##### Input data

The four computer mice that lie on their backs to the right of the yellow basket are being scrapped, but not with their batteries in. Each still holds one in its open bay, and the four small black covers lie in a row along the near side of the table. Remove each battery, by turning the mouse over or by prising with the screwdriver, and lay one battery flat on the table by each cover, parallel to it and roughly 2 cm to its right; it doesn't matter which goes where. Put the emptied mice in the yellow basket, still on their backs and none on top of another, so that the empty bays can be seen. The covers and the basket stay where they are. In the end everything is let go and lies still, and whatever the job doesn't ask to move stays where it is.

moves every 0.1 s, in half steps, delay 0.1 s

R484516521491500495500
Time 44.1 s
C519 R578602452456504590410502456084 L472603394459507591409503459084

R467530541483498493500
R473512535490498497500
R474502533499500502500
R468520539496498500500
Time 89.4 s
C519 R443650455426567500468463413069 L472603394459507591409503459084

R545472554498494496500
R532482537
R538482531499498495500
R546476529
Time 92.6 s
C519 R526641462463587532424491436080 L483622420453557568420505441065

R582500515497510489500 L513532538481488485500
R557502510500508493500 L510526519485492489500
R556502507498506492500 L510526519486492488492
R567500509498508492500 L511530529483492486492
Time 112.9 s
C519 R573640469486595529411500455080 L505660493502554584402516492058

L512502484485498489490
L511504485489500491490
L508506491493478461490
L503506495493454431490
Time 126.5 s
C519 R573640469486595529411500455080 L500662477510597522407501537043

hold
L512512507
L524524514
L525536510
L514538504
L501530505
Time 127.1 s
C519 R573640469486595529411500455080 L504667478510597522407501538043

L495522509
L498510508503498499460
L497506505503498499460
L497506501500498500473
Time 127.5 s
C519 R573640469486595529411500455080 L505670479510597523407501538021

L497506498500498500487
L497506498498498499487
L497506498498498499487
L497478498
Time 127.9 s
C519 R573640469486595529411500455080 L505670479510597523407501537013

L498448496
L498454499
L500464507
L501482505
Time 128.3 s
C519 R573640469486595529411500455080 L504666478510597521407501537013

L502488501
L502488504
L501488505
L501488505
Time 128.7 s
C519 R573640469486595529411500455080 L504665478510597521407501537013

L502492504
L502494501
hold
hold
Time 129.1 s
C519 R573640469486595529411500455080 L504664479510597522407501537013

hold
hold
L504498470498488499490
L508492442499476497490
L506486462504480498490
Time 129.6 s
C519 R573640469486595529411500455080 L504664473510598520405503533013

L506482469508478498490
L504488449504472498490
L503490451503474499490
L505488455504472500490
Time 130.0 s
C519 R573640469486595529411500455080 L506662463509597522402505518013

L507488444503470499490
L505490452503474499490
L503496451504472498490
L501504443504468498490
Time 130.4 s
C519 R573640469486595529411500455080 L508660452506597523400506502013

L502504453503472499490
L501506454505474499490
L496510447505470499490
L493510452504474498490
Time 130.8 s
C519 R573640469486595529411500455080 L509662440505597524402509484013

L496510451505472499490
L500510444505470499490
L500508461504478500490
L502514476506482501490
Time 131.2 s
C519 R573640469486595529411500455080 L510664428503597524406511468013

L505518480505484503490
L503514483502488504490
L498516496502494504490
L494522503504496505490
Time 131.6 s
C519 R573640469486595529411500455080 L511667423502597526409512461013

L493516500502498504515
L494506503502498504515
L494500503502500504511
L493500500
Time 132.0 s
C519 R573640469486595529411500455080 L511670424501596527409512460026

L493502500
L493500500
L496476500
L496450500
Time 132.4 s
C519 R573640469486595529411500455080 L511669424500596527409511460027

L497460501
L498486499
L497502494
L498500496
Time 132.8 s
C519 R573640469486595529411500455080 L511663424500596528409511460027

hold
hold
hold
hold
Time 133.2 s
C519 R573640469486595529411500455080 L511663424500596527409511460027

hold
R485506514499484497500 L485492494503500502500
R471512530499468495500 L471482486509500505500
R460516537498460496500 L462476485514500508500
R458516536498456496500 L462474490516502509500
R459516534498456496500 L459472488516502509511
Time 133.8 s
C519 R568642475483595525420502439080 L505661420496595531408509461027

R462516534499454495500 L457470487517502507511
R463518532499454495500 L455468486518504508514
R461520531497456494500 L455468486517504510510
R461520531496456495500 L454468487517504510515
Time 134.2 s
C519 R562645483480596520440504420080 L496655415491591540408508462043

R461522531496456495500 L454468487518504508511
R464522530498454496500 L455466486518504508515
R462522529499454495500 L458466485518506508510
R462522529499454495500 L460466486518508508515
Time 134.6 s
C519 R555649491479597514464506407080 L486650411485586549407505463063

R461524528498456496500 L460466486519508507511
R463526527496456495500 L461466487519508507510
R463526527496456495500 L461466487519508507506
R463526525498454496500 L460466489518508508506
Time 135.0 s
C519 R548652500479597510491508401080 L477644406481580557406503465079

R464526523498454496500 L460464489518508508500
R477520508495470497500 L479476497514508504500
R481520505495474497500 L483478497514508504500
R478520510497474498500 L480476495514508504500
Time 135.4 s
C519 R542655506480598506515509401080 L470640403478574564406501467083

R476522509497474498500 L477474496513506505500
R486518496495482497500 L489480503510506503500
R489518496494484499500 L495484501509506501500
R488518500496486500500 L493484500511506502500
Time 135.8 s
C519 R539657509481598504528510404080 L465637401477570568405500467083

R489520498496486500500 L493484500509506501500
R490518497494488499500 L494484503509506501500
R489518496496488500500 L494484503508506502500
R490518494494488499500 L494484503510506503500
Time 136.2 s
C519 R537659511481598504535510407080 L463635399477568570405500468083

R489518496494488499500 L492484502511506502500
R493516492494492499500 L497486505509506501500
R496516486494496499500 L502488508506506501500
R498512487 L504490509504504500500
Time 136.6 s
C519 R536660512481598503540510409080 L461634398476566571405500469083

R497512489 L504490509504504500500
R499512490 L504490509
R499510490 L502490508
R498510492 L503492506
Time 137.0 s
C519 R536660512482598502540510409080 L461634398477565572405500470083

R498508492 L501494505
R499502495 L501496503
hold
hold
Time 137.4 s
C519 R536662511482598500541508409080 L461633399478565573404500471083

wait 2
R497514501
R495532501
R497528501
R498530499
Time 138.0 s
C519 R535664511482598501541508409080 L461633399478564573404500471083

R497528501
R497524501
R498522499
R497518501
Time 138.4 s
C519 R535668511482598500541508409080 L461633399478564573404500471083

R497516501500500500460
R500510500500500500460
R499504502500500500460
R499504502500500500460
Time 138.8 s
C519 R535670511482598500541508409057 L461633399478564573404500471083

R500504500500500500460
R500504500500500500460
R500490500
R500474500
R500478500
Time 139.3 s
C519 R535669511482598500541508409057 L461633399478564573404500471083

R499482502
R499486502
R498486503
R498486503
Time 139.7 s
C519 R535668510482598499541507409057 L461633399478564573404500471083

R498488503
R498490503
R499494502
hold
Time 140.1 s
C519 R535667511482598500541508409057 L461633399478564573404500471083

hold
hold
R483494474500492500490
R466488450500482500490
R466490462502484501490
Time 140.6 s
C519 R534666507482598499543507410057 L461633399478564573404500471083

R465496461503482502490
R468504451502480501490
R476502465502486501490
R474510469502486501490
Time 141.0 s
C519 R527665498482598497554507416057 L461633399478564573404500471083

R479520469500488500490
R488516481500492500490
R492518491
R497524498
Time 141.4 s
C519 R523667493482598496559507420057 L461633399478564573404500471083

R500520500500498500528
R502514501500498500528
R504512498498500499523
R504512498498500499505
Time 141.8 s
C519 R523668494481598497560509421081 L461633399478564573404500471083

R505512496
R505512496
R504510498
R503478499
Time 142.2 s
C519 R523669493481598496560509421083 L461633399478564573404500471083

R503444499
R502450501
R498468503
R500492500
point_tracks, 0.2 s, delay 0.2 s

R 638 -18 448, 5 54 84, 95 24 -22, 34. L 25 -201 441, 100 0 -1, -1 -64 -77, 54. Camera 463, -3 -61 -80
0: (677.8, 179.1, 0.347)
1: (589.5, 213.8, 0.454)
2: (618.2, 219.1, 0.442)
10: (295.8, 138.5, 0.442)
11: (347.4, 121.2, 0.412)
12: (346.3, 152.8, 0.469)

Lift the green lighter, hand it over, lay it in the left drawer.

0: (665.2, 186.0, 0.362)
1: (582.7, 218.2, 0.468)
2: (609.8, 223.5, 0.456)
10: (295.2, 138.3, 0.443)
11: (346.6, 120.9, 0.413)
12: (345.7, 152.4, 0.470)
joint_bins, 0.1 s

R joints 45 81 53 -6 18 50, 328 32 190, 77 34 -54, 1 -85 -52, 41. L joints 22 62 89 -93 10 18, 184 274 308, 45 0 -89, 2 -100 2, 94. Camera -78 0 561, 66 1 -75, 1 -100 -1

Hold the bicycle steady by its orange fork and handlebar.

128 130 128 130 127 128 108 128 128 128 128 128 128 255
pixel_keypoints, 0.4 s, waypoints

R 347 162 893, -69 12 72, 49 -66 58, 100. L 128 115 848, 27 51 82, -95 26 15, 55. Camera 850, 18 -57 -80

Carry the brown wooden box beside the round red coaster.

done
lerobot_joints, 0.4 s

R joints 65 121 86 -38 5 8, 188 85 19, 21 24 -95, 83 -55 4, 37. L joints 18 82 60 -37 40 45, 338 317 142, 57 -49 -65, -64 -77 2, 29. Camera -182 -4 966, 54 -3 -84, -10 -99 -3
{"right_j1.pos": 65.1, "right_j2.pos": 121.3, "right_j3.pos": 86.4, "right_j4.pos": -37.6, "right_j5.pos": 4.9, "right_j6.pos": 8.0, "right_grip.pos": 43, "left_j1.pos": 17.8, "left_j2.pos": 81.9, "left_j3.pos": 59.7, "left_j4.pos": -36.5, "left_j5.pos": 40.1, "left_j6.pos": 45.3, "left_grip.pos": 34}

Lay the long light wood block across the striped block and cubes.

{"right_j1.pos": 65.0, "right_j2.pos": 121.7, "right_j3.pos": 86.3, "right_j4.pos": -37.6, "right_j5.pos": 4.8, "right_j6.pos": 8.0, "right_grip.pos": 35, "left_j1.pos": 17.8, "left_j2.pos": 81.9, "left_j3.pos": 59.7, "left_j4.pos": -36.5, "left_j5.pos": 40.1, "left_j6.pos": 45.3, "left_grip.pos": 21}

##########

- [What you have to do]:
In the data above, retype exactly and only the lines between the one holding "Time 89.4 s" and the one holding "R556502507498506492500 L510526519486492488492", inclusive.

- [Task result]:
Time 89.4 s
C519 R443650455426567500468463413069 L472603394459507591409503459084

R545472554498494496500
R532482537
R538482531499498495500
R546476529
Time 92.6 s
C519 R526641462463587532424491436080 L483622420453557568420505441065

R582500515497510489500 L513532538481488485500
R557502510500508493500 L510526519485492489500
R556502507498506492500 L510526519486492488492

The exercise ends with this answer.